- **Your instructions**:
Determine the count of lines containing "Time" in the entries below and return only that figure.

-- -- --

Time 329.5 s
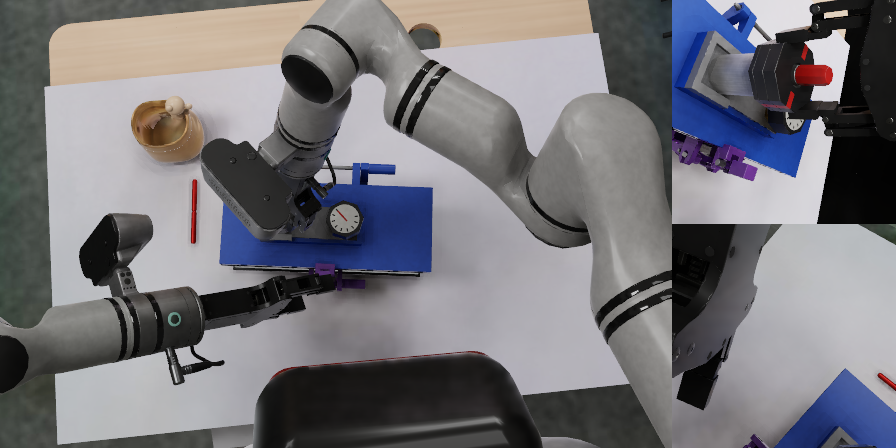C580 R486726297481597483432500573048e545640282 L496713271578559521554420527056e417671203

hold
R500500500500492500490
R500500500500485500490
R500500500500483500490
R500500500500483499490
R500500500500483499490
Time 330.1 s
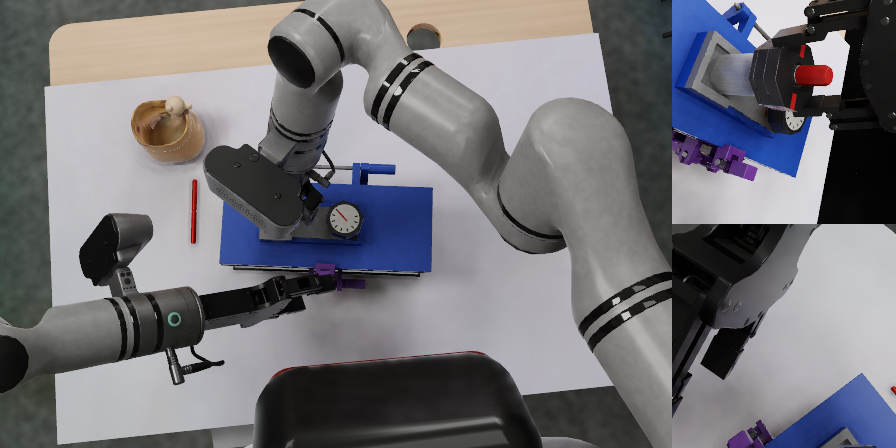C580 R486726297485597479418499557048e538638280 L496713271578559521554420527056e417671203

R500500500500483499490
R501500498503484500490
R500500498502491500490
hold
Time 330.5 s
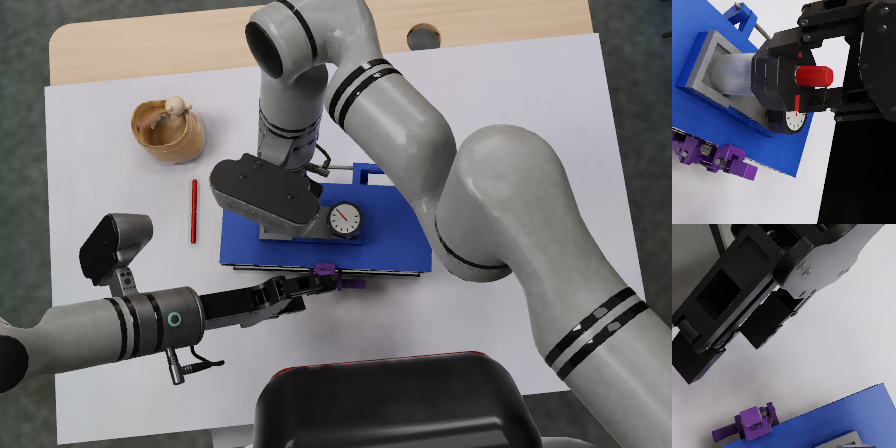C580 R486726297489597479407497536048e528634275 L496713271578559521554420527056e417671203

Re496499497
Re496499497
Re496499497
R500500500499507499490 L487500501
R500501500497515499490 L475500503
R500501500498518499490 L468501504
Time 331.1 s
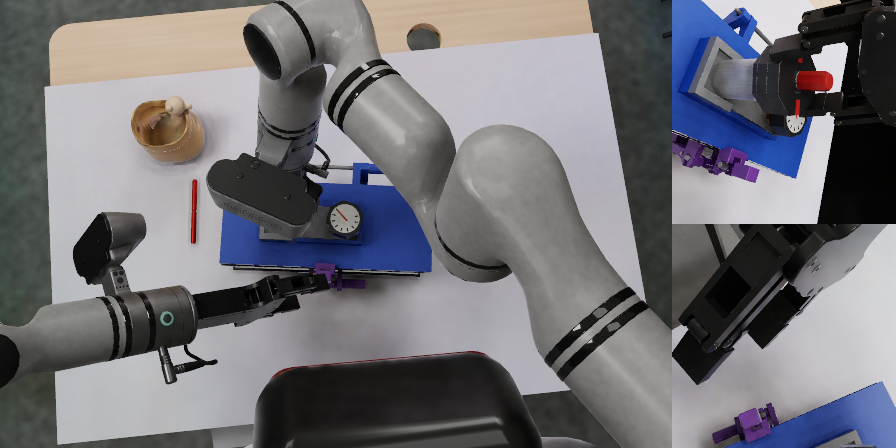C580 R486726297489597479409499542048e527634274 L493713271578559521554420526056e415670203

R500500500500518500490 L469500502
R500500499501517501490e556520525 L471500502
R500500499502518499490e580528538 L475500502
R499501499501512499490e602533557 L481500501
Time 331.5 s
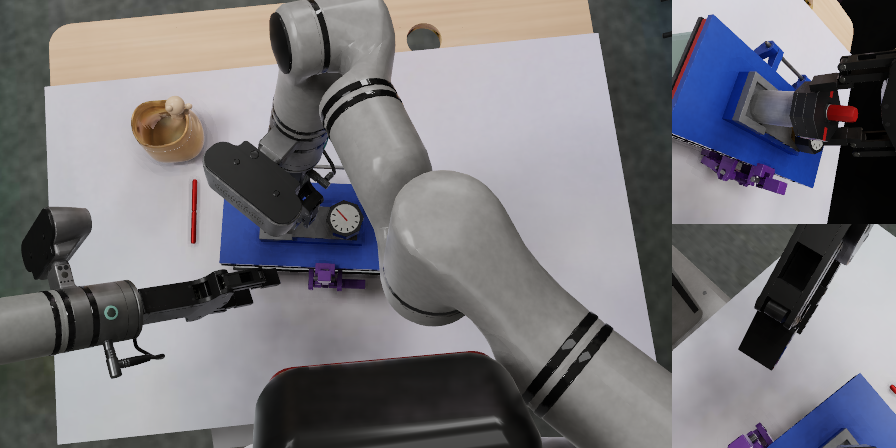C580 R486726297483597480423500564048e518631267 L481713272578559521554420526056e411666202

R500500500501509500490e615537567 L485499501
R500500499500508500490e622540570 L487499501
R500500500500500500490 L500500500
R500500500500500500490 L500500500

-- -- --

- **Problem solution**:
5